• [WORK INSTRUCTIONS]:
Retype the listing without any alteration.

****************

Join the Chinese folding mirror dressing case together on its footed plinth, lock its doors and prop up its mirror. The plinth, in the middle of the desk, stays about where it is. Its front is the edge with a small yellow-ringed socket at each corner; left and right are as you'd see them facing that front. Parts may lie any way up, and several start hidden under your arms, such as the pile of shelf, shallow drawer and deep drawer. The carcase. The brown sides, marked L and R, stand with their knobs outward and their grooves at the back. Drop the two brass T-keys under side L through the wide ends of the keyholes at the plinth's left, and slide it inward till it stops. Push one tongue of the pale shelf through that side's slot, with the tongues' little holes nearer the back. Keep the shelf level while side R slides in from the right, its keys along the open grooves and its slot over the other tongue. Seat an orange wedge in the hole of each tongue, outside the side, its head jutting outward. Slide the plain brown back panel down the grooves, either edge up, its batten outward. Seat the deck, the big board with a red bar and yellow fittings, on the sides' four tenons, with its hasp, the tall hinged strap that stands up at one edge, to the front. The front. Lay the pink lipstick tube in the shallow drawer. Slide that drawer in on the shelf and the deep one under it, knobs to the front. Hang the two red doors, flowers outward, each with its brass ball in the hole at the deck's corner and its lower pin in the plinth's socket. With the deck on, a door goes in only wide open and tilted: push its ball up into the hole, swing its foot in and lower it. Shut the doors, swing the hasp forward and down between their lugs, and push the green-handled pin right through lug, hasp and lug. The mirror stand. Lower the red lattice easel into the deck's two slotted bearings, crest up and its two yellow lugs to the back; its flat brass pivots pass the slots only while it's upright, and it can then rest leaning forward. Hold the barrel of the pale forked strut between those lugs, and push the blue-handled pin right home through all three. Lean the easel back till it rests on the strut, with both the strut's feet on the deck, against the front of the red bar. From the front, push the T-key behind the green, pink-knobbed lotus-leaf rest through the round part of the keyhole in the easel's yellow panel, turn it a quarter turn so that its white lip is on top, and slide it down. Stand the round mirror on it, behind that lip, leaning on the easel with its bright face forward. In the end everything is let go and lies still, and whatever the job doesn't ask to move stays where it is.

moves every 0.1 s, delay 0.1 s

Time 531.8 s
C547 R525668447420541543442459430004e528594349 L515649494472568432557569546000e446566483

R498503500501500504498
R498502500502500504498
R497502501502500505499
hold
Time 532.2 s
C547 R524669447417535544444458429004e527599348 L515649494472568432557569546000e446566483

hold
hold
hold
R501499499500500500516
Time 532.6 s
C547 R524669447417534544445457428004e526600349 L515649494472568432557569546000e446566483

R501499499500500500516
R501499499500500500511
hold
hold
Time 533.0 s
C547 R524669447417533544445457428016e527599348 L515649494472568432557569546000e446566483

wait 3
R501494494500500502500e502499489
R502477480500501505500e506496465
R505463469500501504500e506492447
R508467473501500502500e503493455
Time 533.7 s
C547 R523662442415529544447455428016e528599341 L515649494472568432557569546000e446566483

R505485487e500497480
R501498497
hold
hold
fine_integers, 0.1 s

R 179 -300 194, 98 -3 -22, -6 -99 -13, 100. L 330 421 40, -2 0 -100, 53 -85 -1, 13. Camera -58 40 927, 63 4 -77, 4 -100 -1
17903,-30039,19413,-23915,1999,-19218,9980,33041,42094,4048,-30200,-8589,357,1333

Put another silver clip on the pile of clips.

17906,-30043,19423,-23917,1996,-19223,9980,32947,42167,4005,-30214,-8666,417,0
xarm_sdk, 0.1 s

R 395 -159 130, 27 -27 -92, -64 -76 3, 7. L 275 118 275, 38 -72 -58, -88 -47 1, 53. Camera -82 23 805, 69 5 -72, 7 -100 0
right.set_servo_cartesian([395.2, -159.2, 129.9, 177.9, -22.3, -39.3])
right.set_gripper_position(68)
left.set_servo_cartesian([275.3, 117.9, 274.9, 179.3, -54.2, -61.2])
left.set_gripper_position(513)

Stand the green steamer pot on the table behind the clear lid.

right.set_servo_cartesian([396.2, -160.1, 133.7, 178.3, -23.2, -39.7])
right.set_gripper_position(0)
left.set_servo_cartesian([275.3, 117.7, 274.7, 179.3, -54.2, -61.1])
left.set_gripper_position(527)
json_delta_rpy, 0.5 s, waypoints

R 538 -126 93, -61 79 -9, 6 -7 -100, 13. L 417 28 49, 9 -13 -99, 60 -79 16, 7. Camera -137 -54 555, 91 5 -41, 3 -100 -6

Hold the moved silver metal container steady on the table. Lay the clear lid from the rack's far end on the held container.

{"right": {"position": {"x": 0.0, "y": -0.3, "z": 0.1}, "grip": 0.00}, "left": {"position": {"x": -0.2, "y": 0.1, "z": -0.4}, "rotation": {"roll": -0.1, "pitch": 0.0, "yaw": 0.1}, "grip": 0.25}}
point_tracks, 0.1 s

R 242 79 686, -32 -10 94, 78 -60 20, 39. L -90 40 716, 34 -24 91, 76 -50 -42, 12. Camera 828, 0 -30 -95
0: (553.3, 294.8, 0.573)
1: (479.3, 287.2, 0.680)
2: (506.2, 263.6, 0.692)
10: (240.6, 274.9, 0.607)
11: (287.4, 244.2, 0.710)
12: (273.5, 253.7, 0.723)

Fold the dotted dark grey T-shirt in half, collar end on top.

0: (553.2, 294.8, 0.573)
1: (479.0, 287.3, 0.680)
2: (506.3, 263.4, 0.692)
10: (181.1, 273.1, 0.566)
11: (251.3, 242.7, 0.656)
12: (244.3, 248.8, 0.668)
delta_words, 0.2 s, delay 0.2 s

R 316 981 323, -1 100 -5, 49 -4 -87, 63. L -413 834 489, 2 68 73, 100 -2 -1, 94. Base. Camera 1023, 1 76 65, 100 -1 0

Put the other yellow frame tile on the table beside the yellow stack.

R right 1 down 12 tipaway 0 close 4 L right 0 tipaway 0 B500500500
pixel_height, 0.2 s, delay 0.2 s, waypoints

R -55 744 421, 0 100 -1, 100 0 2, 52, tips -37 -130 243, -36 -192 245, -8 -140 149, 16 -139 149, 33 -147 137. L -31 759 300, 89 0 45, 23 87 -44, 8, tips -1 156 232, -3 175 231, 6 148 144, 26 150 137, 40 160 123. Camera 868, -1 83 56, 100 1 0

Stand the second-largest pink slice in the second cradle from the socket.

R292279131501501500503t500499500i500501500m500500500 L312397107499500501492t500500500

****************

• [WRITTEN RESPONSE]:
Join the Chinese folding mirror dressing case together on its footed plinth, lock its doors and prop up its mirror. The plinth, in the middle of the desk, stays about where it is. Its front is the edge with a small yellow-ringed socket at each corner; left and right are as you'd see them facing that front. Parts may lie any way up, and several start hidden under your arms, such as the pile of shelf, shallow drawer and deep drawer. The carcase. The brown sides, marked L and R, stand with their knobs outward and their grooves at the back. Drop the two brass T-keys under side L through the wide ends of the keyholes at the plinth's left, and slide it inward till it stops. Push one tongue of the pale shelf through that side's slot, with the tongues' little holes nearer the back. Keep the shelf level while side R slides in from the right, its keys along the open grooves and its slot over the other tongue. Seat an orange wedge in the hole of each tongue, outside the side, its head jutting outward. Slide the plain brown back panel down the grooves, either edge up, its batten outward. Seat the deck, the big board with a red bar and yellow fittings, on the sides' four tenons, with its hasp, the tall hinged strap that stands up at one edge, to the front. The front. Lay the pink lipstick tube in the shallow drawer. Slide that drawer in on the shelf and the deep one under it, knobs to the front. Hang the two red doors, flowers outward, each with its brass ball in the hole at the deck's corner and its lower pin in the plinth's socket. With the deck on, a door goes in only wide open and tilted: push its ball up into the hole, swing its foot in and lower it. Shut the doors, swing the hasp forward and down between their lugs, and push the green-handled pin right through lug, hasp and lug. The mirror stand. Lower the red lattice easel into the deck's two slotted bearings, crest up and its two yellow lugs to the back; its flat brass pivots pass the slots only while it's upright, and it can then rest leaning forward. Hold the barrel of the pale forked strut between those lugs, and push the blue-handled pin right home through all three. Lean the easel back till it rests on the strut, with both the strut's feet on the deck, against the front of the red bar. From the front, push the T-key behind the green, pink-knobbed lotus-leaf rest through the round part of the keyhole in the easel's yellow panel, turn it a quarter turn so that its white lip is on top, and slide it down. Stand the round mirror on it, behind that lip, leaning on the easel with its bright face forward. In the end everything is let go and lies still, and whatever the job doesn't ask to move stays where it is.

moves every 0.1 s, delay 0.1 s

Time 531.8 s
C547 R525668447420541543442459430004e528594349 L515649494472568432557569546000e446566483

R498503500501500504498
R498502500502500504498
R497502501502500505499
hold
Time 532.2 s
C547 R524669447417535544444458429004e527599348 L515649494472568432557569546000e446566483

hold
hold
hold
R501499499500500500516
Time 532.6 s
C547 R524669447417534544445457428004e526600349 L515649494472568432557569546000e446566483

R501499499500500500516
R501499499500500500511
hold
hold
Time 533.0 s
C547 R524669447417533544445457428016e527599348 L515649494472568432557569546000e446566483

wait 3
R501494494500500502500e502499489
R502477480500501505500e506496465
R505463469500501504500e506492447
R508467473501500502500e503493455
Time 533.7 s
C547 R523662442415529544447455428016e528599341 L515649494472568432557569546000e446566483

R505485487e500497480
R501498497
hold
hold
fine_integers, 0.1 s

R 179 -300 194, 98 -3 -22, -6 -99 -13, 100. L 330 421 40, -2 0 -100, 53 -85 -1, 13. Camera -58 40 927, 63 4 -77, 4 -100 -1
17903,-30039,19413,-23915,1999,-19218,9980,33041,42094,4048,-30200,-8589,357,1333

Put another silver clip on the pile of clips.

17906,-30043,19423,-23917,1996,-19223,9980,32947,42167,4005,-30214,-8666,417,0
xarm_sdk, 0.1 s

R 395 -159 130, 27 -27 -92, -64 -76 3, 7. L 275 118 275, 38 -72 -58, -88 -47 1, 53. Camera -82 23 805, 69 5 -72, 7 -100 0
right.set_servo_cartesian([395.2, -159.2, 129.9, 177.9, -22.3, -39.3])
right.set_gripper_position(68)
left.set_servo_cartesian([275.3, 117.9, 274.9, 179.3, -54.2, -61.2])
left.set_gripper_position(513)

Stand the green steamer pot on the table behind the clear lid.

right.set_servo_cartesian([396.2, -160.1, 133.7, 178.3, -23.2, -39.7])
right.set_gripper_position(0)
left.set_servo_cartesian([275.3, 117.7, 274.7, 179.3, -54.2, -61.1])
left.set_gripper_position(527)
json_delta_rpy, 0.5 s, waypoints

R 538 -126 93, -61 79 -9, 6 -7 -100, 13. L 417 28 49, 9 -13 -99, 60 -79 16, 7. Camera -137 -54 555, 91 5 -41, 3 -100 -6

Hold the moved silver metal container steady on the table. Lay the clear lid from the rack's far end on the held container.

{"right": {"position": {"x": 0.0, "y": -0.3, "z": 0.1}, "grip": 0.00}, "left": {"position": {"x": -0.2, "y": 0.1, "z": -0.4}, "rotation": {"roll": -0.1, "pitch": 0.0, "yaw": 0.1}, "grip": 0.25}}
point_tracks, 0.1 s

R 242 79 686, -32 -10 94, 78 -60 20, 39. L -90 40 716, 34 -24 91, 76 -50 -42, 12. Camera 828, 0 -30 -95
0: (553.3, 294.8, 0.573)
1: (479.3, 287.2, 0.680)
2: (506.2, 263.6, 0.692)
10: (240.6, 274.9, 0.607)
11: (287.4, 244.2, 0.710)
12: (273.5, 253.7, 0.723)

Fold the dotted dark grey T-shirt in half, collar end on top.

0: (553.2, 294.8, 0.573)
1: (479.0, 287.3, 0.680)
2: (506.3, 263.4, 0.692)
10: (181.1, 273.1, 0.566)
11: (251.3, 242.7, 0.656)
12: (244.3, 248.8, 0.668)
delta_words, 0.2 s, delay 0.2 s

R 316 981 323, -1 100 -5, 49 -4 -87, 63. L -413 834 489, 2 68 73, 100 -2 -1, 94. Base. Camera 1023, 1 76 65, 100 -1 0

Put the other yellow frame tile on the table beside the yellow stack.

R right 1 down 12 tipaway 0 close 4 L right 0 tipaway 0 B500500500
pixel_height, 0.2 s, delay 0.2 s, waypoints

R -55 744 421, 0 100 -1, 100 0 2, 52, tips -37 -130 243, -36 -192 245, -8 -140 149, 16 -139 149, 33 -147 137. L -31 759 300, 89 0 45, 23 87 -44, 8, tips -1 156 232, -3 175 231, 6 148 144, 26 150 137, 40 160 123. Camera 868, -1 83 56, 100 1 0

Stand the second-largest pink slice in the second cradle from the socket.

R292279131501501500503t500499500i500501500m500500500 L312397107499500501492t500500500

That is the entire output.